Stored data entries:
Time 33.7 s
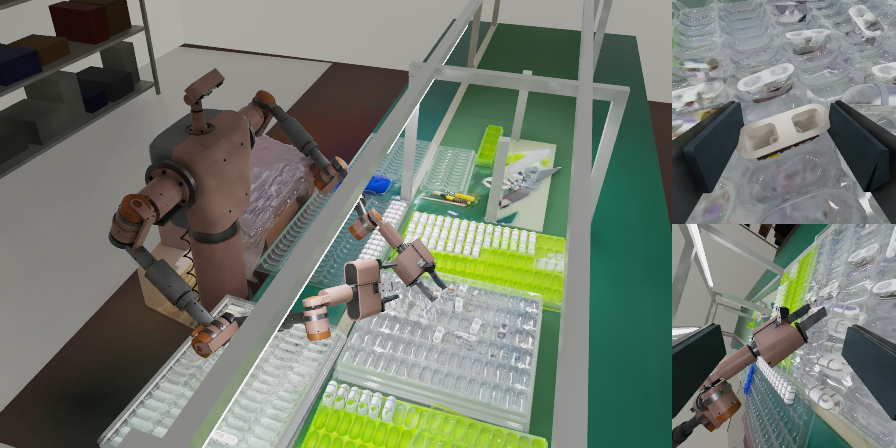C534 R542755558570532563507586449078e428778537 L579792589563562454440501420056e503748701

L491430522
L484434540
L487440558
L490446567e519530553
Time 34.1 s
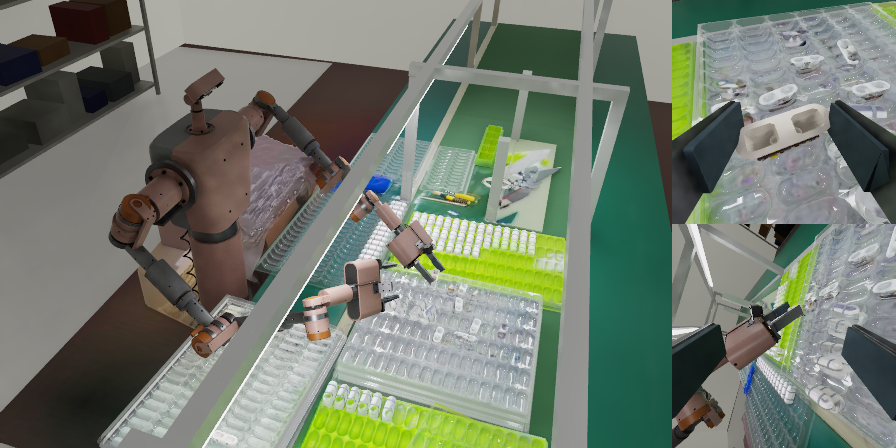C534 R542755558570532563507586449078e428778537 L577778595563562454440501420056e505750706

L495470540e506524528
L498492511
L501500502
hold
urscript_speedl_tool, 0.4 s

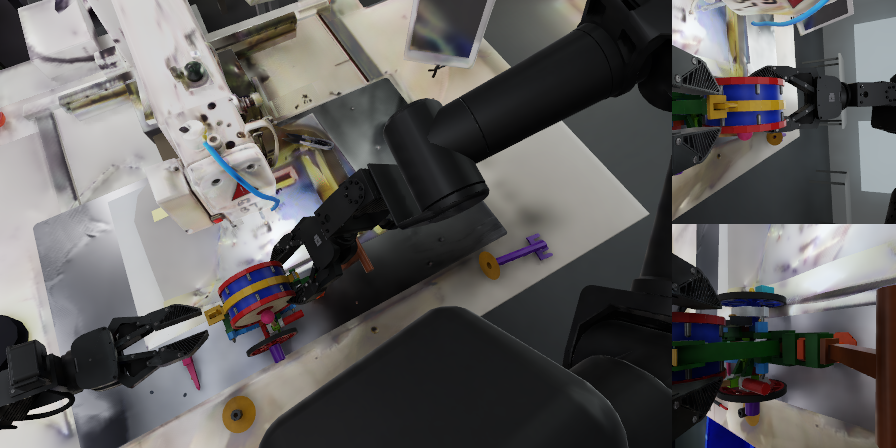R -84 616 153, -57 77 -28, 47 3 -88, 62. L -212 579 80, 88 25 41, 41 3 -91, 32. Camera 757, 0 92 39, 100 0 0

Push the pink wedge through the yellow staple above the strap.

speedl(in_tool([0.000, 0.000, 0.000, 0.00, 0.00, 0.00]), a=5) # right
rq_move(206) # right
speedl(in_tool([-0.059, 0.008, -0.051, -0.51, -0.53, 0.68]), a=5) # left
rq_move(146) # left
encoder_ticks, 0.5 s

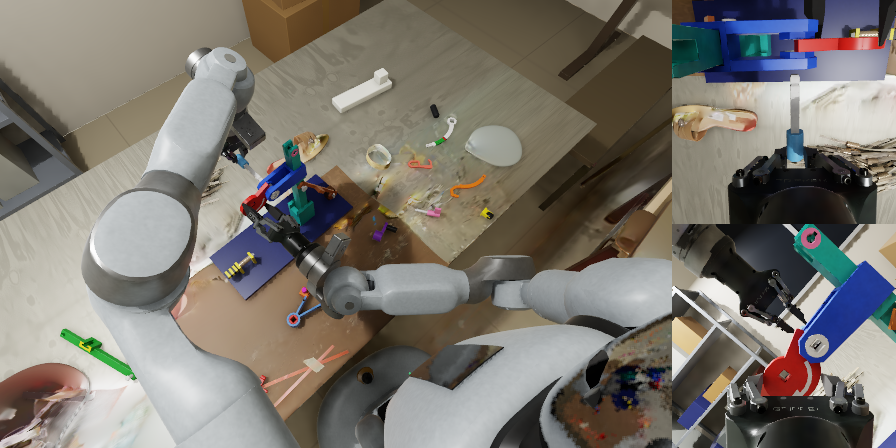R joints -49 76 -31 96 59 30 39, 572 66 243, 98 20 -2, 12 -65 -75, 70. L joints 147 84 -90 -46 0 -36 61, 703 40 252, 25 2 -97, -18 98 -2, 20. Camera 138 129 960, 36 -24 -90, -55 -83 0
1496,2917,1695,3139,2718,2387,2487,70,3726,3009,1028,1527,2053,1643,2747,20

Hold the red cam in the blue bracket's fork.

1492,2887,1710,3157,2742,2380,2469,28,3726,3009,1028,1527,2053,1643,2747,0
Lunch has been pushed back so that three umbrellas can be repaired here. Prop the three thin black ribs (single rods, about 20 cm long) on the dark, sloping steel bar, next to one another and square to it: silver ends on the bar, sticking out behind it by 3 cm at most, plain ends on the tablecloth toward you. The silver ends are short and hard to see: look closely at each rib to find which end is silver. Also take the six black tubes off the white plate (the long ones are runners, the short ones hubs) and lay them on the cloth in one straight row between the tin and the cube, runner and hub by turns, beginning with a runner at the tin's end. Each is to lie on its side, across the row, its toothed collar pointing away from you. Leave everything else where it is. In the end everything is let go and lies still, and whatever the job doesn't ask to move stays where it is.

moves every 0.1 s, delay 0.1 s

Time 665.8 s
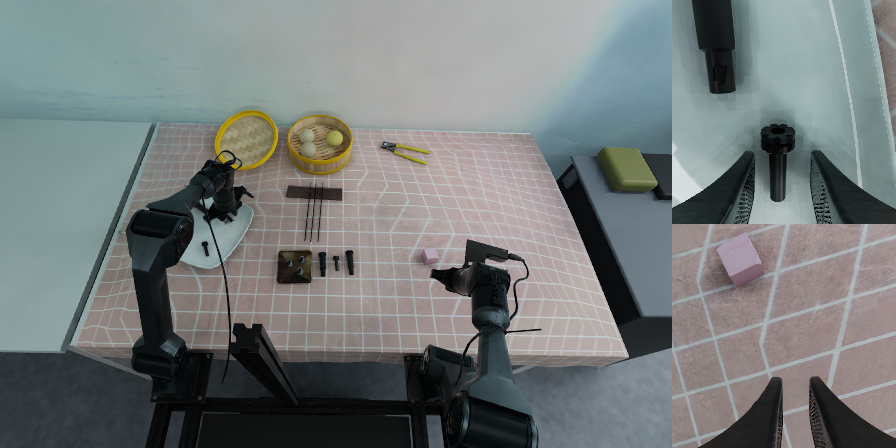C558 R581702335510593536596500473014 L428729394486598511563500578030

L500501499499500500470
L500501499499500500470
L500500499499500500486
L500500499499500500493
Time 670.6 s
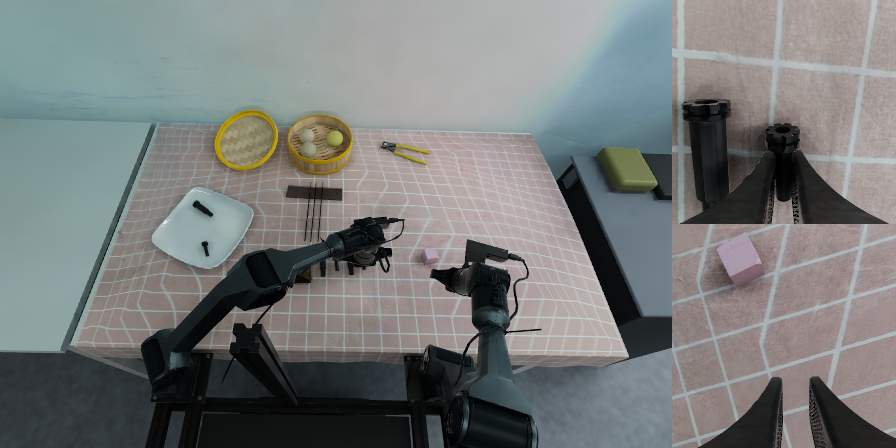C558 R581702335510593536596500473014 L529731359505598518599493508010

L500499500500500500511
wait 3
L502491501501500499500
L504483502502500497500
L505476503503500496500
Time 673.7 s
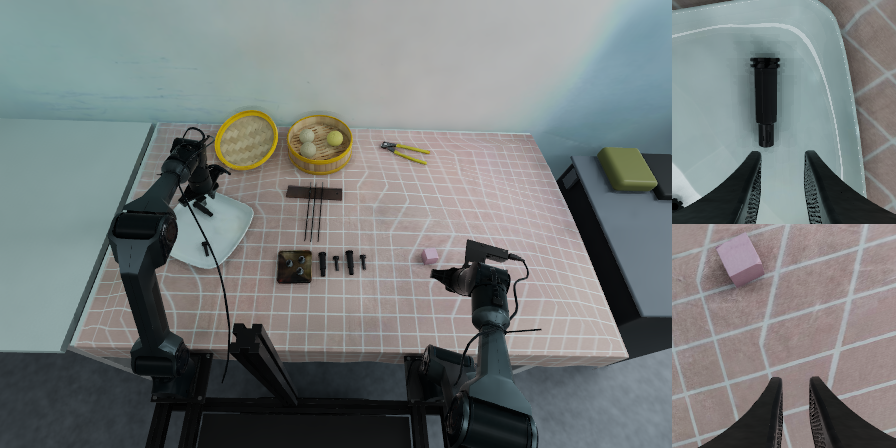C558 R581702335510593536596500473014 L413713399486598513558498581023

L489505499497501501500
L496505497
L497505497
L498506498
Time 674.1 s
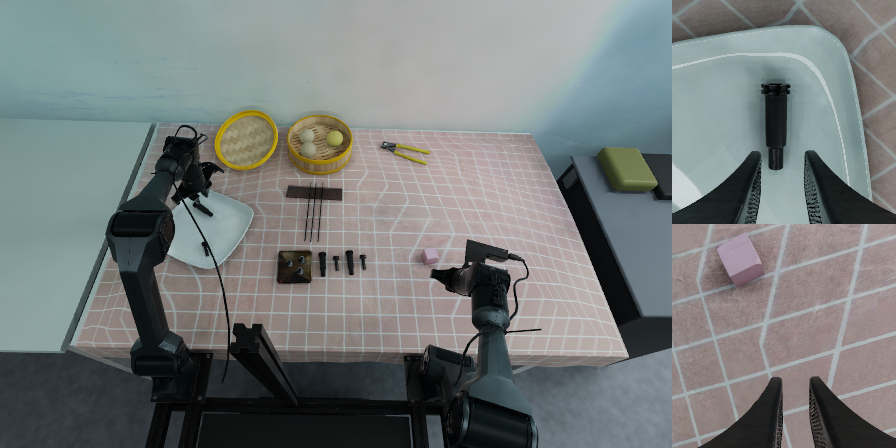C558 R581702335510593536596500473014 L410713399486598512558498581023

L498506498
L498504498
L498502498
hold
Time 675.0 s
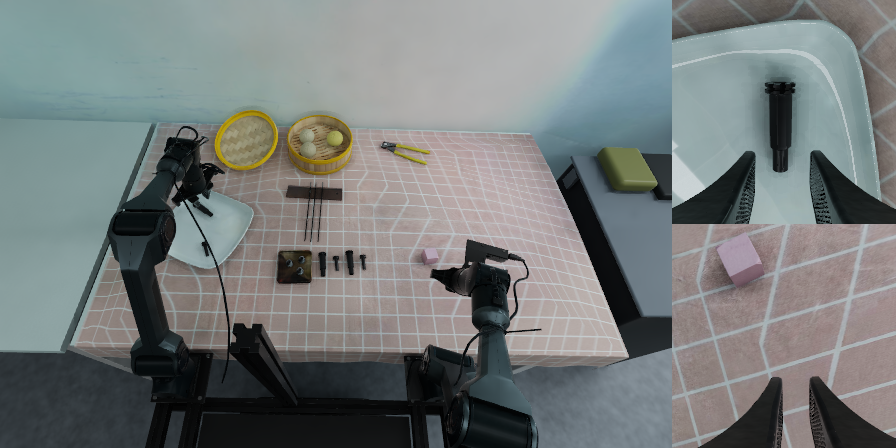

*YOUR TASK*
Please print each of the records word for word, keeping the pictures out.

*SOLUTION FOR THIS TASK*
Time 33.7 s
C534 R542755558570532563507586449078e428778537 L579792589563562454440501420056e503748701

L491430522
L484434540
L487440558
L490446567e519530553
Time 34.1 s
C534 R542755558570532563507586449078e428778537 L577778595563562454440501420056e505750706

L495470540e506524528
L498492511
L501500502
hold
urscript_speedl_tool, 0.4 s

R -84 616 153, -57 77 -28, 47 3 -88, 62. L -212 579 80, 88 25 41, 41 3 -91, 32. Camera 757, 0 92 39, 100 0 0

Push the pink wedge through the yellow staple above the strap.

speedl(in_tool([0.000, 0.000, 0.000, 0.00, 0.00, 0.00]), a=5) # right
rq_move(206) # right
speedl(in_tool([-0.059, 0.008, -0.051, -0.51, -0.53, 0.68]), a=5) # left
rq_move(146) # left
encoder_ticks, 0.5 s

R joints -49 76 -31 96 59 30 39, 572 66 243, 98 20 -2, 12 -65 -75, 70. L joints 147 84 -90 -46 0 -36 61, 703 40 252, 25 2 -97, -18 98 -2, 20. Camera 138 129 960, 36 -24 -90, -55 -83 0
1496,2917,1695,3139,2718,2387,2487,70,3726,3009,1028,1527,2053,1643,2747,20

Hold the red cam in the blue bracket's fork.

1492,2887,1710,3157,2742,2380,2469,28,3726,3009,1028,1527,2053,1643,2747,0
Lunch has been pushed back so that three umbrellas can be repaired here. Prop the three thin black ribs (single rods, about 20 cm long) on the dark, sloping steel bar, next to one another and square to it: silver ends on the bar, sticking out behind it by 3 cm at most, plain ends on the tablecloth toward you. The silver ends are short and hard to see: look closely at each rib to find which end is silver. Also take the six black tubes off the white plate (the long ones are runners, the short ones hubs) and lay them on the cloth in one straight row between the tin and the cube, runner and hub by turns, beginning with a runner at the tin's end. Each is to lie on its side, across the row, its toothed collar pointing away from you. Leave everything else where it is. In the end everything is let go and lies still, and whatever the job doesn't ask to move stays where it is.

moves every 0.1 s, delay 0.1 s

Time 665.8 s
C558 R581702335510593536596500473014 L428729394486598511563500578030

L500501499499500500470
L500501499499500500470
L500500499499500500486
L500500499499500500493
Time 670.6 s
C558 R581702335510593536596500473014 L529731359505598518599493508010

L500499500500500500511
wait 3
L502491501501500499500
L504483502502500497500
L505476503503500496500
Time 673.7 s
C558 R581702335510593536596500473014 L413713399486598513558498581023

L489505499497501501500
L496505497
L497505497
L498506498
Time 674.1 s
C558 R581702335510593536596500473014 L410713399486598512558498581023

L498506498
L498504498
L498502498
hold
Time 675.0 s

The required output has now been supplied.